Backends#

Xinference supports multiple backends for different models. After the user specifies the model, xinference will automatically select the appropriate backend.

llama.cpp#

llama-cpp-python is the python binding of llama.cpp. llama-cpp is developed based on the tensor library ggml, supporting inference of the LLaMA series models and their variants.

We recommend that users install llama-cpp-python on the worker themselves and adjust the cmake parameters according to the hardware to achieve the best inference efficiency. Please refer to the llama-cpp-python installation guide.

transformers#

Transformers supports the inference of most state-of-art models.
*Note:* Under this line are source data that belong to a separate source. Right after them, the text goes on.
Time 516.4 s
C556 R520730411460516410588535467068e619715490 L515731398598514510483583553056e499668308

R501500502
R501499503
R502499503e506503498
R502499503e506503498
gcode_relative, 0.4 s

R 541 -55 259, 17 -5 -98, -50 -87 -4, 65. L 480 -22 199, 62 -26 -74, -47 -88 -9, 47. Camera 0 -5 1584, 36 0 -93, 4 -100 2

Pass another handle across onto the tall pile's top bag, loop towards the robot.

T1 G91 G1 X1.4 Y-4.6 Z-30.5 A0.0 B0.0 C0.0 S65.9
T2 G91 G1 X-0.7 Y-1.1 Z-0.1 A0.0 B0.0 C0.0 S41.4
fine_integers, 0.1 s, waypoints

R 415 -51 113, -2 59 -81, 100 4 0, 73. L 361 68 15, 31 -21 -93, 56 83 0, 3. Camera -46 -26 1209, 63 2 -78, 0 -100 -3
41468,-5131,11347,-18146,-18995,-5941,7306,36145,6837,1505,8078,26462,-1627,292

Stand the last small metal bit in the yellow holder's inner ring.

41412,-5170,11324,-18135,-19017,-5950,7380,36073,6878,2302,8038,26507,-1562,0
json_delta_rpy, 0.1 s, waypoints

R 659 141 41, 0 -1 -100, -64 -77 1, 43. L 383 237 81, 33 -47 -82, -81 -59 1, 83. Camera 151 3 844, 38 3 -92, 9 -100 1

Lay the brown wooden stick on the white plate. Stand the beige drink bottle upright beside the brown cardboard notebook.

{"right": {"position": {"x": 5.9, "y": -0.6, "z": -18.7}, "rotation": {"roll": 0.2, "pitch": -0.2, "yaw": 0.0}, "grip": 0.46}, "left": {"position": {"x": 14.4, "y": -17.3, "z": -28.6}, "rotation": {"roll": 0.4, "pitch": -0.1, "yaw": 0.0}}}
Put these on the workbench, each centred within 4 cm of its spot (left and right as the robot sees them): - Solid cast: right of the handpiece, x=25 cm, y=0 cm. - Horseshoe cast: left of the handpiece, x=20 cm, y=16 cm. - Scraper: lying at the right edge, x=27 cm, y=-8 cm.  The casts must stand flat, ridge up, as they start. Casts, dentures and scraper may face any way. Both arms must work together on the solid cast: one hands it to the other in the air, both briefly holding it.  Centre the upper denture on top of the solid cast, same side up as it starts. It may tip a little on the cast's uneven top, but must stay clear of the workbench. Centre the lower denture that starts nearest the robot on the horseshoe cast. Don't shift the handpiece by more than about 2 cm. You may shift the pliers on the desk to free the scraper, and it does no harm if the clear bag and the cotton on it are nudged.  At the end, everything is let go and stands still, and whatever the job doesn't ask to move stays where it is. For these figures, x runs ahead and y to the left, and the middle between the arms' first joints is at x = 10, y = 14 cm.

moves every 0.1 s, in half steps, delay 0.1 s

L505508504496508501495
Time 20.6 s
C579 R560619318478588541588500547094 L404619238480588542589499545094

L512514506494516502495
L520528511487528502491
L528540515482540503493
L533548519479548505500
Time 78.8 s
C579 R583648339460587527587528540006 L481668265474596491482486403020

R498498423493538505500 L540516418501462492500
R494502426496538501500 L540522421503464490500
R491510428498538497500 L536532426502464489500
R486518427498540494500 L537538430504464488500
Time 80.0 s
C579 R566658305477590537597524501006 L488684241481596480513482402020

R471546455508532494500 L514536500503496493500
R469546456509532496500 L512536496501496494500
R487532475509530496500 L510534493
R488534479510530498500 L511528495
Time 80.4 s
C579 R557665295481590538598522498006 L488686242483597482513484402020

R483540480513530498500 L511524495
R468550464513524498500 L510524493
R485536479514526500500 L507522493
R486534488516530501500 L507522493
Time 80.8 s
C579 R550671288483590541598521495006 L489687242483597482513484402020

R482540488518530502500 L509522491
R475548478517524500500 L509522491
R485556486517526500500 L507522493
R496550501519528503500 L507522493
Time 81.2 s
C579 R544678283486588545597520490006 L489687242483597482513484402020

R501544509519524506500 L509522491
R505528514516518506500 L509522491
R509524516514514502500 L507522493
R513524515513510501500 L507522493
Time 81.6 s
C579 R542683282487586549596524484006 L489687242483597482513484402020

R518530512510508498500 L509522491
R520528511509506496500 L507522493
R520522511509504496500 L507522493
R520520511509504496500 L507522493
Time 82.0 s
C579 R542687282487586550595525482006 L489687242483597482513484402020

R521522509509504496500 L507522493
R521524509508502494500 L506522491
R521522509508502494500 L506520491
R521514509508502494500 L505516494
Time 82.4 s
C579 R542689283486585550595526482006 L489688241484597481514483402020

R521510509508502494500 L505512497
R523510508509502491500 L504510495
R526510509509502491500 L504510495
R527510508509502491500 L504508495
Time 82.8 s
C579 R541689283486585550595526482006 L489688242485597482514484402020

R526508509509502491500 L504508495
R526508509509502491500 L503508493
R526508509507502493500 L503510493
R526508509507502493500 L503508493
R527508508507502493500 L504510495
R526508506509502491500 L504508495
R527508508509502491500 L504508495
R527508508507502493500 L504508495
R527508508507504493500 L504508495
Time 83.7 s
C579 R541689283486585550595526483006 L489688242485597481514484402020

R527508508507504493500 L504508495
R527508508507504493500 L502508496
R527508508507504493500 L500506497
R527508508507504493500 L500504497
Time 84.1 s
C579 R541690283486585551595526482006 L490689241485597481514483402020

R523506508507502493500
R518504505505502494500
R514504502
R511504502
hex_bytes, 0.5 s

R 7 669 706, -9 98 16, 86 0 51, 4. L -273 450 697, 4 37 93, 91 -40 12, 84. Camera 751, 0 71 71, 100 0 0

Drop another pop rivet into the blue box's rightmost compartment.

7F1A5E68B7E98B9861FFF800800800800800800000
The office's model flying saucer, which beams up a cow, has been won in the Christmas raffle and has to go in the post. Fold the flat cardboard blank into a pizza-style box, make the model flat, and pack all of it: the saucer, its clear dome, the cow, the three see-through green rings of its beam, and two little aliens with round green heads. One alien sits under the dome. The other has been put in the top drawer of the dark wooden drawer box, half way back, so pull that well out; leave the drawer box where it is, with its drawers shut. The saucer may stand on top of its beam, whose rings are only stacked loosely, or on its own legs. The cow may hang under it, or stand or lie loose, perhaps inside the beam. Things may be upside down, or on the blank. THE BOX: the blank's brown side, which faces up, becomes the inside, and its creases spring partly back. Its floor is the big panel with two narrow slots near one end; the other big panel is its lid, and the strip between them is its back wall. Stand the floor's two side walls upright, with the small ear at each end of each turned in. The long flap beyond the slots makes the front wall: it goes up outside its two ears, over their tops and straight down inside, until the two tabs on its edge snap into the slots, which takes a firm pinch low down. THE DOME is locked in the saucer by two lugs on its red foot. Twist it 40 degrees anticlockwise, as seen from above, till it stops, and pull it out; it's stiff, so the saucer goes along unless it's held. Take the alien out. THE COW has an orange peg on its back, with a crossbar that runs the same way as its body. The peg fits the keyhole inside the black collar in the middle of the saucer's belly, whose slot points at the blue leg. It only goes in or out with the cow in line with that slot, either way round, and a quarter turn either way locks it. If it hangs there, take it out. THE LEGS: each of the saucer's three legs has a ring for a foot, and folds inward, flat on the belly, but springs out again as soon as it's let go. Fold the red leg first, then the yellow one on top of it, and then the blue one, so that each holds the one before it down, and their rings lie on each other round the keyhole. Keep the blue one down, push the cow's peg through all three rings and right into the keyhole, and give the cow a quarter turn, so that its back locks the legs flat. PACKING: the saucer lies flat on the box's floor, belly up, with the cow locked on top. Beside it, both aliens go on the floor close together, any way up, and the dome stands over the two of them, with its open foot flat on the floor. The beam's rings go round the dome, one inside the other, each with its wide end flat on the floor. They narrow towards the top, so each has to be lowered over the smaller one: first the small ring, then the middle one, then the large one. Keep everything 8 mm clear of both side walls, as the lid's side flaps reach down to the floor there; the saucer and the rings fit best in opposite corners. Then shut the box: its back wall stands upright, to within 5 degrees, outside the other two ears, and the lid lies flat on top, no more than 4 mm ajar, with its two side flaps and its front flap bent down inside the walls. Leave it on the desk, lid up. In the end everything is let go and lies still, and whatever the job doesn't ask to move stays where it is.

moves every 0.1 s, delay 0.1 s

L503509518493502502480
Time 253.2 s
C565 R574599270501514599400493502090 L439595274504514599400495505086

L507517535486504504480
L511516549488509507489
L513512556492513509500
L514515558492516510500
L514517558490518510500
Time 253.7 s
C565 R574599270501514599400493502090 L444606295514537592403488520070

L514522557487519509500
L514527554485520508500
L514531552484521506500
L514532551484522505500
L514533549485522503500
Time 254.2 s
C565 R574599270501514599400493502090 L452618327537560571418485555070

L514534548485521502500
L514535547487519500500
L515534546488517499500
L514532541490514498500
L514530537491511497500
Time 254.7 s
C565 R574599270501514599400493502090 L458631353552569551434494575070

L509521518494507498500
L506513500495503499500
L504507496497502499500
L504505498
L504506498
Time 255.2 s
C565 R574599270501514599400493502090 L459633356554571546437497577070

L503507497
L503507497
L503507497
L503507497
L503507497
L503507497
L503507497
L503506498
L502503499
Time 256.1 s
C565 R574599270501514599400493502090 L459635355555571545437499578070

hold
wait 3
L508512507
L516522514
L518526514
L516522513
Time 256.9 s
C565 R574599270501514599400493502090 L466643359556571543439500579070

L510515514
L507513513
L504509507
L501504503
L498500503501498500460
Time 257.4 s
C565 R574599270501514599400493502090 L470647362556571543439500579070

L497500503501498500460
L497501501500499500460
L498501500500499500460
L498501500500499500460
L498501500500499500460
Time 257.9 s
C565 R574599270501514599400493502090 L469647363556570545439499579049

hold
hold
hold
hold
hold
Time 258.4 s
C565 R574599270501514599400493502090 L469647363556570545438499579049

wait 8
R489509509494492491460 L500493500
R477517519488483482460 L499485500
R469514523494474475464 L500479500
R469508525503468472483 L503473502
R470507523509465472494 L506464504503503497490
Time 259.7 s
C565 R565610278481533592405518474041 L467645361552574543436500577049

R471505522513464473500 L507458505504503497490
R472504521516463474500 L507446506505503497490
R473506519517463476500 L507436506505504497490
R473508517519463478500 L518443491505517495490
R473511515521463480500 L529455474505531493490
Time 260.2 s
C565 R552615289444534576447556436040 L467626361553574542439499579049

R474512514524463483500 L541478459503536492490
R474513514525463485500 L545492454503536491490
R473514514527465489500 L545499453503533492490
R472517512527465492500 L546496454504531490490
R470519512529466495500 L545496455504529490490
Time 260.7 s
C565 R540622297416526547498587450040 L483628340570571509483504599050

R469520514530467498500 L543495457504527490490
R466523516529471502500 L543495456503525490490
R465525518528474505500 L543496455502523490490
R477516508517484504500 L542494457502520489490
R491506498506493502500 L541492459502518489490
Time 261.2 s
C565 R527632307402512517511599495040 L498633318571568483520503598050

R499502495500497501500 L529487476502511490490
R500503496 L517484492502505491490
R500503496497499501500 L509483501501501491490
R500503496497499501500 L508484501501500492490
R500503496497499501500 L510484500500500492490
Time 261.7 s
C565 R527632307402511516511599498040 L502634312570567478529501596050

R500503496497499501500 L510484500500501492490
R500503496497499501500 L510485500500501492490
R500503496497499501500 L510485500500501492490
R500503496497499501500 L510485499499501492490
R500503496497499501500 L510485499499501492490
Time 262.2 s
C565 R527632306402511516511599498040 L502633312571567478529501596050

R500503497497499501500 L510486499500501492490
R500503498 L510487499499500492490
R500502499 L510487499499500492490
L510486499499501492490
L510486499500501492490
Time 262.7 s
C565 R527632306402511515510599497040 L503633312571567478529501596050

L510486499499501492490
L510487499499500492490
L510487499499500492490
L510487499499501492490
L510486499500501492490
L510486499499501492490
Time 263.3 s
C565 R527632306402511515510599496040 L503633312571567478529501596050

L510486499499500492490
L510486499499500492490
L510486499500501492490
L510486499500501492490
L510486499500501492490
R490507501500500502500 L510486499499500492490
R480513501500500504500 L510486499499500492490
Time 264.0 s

It is the default backend for models in PyTorch format.

vLLM#

vLLM is a fast and easy-to-use library for LLM inference and serving.

vLLM is fast with:

  • State-of-the-art serving throughput

  • Efficient management of attention key and value memory with PagedAttention

  • Continuous batching of incoming requests

  • Optimized CUDA kernels

When the following conditions are met, Xinference will choose vLLM as the inference engine:

  • The model format is pytorch, gptq or awq.

  • When the model format is pytorch, the quantization is none.

  • When the model format is awq, the quantization is Int4.

  • When the model format is gptq, the quantization is Int3, Int4 or Int8.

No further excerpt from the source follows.